Reputation: 41
I'm trying to convert a pandas dataframe to parquet, but I'm getting an error "Exptected bytes, got a 'int' object", 'Conversion failed for column xxxxxxxx with type object') This table in Excel has numbers and strings, it is like dtype 'object', even so it gives error. I've tried df['xxxxxxxx'].astype(str), df['xxxxxxxx'].astype('data_type'), but none of them work. I tried do convert to parquet with AWS Wrangler and Pyarrow
Upvotes: 4
Views: 13087
Reputation: 89
I facing with same issue today and used map to resolve:
df = df.map(str)
df.to_parquet("data.parquet", engine="fastparquet",compression="gzip")
Link : https://pandas.pydata.org/docs/reference/api/pandas.DataFrame.applymap.html
Upvotes: 0
Reputation: 11
I got this error while saving my pandas dataframe to paraquet using aws wrangler.

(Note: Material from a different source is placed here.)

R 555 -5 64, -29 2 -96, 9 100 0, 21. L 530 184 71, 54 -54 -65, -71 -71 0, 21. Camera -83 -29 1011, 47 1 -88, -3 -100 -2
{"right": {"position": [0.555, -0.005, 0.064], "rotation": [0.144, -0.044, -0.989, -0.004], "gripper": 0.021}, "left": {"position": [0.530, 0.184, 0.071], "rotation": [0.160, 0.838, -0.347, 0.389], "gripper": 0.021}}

This happened in my case when first few rows of a column were of datetime
type, and remaining rows below were of sting type. I used this to check for columns that have different datatypes within them.

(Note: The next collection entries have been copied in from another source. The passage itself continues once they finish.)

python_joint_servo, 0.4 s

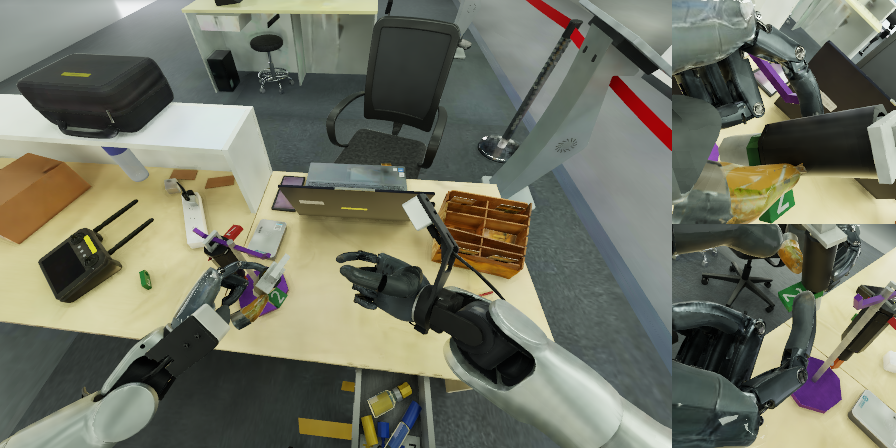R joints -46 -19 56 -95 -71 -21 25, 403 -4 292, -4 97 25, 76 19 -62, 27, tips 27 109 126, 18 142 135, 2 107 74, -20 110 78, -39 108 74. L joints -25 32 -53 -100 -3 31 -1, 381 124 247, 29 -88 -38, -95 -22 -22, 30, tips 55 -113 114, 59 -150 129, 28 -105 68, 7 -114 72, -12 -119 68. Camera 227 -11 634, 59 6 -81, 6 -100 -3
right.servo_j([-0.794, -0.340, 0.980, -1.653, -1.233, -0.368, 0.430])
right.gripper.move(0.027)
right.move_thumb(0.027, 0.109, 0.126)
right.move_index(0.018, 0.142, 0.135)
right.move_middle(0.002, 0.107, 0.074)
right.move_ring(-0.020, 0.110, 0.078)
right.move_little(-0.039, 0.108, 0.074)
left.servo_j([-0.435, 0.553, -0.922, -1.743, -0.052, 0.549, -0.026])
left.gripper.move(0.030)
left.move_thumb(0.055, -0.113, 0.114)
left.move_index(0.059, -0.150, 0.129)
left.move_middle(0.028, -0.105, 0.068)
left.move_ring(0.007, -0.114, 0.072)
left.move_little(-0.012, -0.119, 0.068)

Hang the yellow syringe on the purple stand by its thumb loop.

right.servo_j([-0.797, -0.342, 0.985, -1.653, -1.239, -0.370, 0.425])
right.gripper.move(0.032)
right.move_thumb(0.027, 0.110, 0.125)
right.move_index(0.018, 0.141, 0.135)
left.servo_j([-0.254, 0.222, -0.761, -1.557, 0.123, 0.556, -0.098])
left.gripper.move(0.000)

for c in range(df.shape[1]):
for i in range(df.shape[0]):
if(type(df.iloc[0,c])!=type(df.iloc[i,c])):
print("difference found in cell ", i,c)
print("column name =", df.columns[c])
break
# if you get difference for nan types (float) ignore that
Then convert the all the rows of identified columns to one single datatype.
Upvotes: 0
Reputation: 196
I had the same problem. Setting engine='fastparquet'
argument for the to_parquet
method helped me.
Upvotes: 2
Reputation: 191
As mentioned in this other question
A general type of the column could work. So try:
df['xxxxxxxx'] = df['xxxxxxxx'].astype(str)
df.to_parquet(path)
However, this is not a good practice as this will hide the type error, you should consider fixing the type of the column by separating data or be aware that this columnhas different types. Pandas has a warning included for these type of errors:
Columns (# of column) have mixed types. Specify dtype option on import or set low_memory=False.
Upvotes: 5
Reputation: 96
Did you try :
df['xxxxxxxx'] = df['xxxxxxxx'].astype(bytes)
Upvotes: 1